Not in a rude way you understand but whenever I leave the movies I never have that ‘fully full’ of cinematic happiness feeling I used to when I was younger.

Why is this? What’s gone wrong? Is it me that has the problem or is the whole damn filmic world letting me down? Apart from the passage of 20 odd years.

A case in point is Stacey Passon’s recently released Concussion (2013), a film I had massively high hopes for during a recent cinema trip, a mainstream, erotic drama about lesbian characters, written and directed by lesbian film-makers.

From the description of the film on the Odeon’s website is sounded provocative and boundary-pushing, the story of a middle-class lesbian woman who becomes a high-class prostitute for wealthy New York women after she gets a whack on the head.

I have reviewed the finished product here and not in a positive light.

But whose fault is that?

Is it me, my personality and tastes?

Or is it down to the marketing people behind the film’s publicity and the cinema’s own PR machine?

Reading the online blurb and letting my mind get carried away shows that perhaps it was my mistake. I read more into a film based on a brief description and imprinted this on my perception of what another different and individual human being created and put on the big screen.

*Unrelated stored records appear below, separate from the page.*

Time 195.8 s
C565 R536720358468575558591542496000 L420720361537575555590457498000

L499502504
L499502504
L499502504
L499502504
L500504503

I was ‘cinematically prejudiced’. I like that phrase; must trademark it and use it in an academic paper at some point.

Stacey Passon never made my movie she made her own and, full credit to her, she has put her work into mainstream cinemas when this would have been a more complicated operation a generation ago.

Since then, a plethora of ‘New Queer Cinema’ (as B. Ruby Rich would call it) has pummelled movie audiences of all persuasions helping, with a shift in political and social changes, to change our attitudes toward representations of gays and lesbians in cinema.

So, society’s expectations on movies are broader than my own narrow view. I am stuck in the past.

No one else watching the film was surprised by what is, essentially, a standard and well crafted relationship-in-crisis drama. But I still wanted to be shocked by the scandalous, enraged by such subject matter, to have my blood boil and heart race at the events being depicted.

I felt the sex scenes were stilted and passionless, but maybe they were also normal, healthy sexual relations. A gay man upset about the lack of raunch in a lesbian film? How incredible!

So what’s the solution, how do I manage this longing for perpetual cinematic excellence?

Here it is: until the day arrives when film-makers around the world are able to intuitively produce movies that are exactly in accordance with what I and I alone specifically want to see, and until I pluck up the courage to become the brilliant and equally intuitive film-maker I know I am in my head, I will walk up to any cinema box-office in the world and anticipate that the film I am about to subject my senses to will be the worst and most miserable artistic effort ever created for the silver screen.

So then I will be content? Maybe, but very probably not.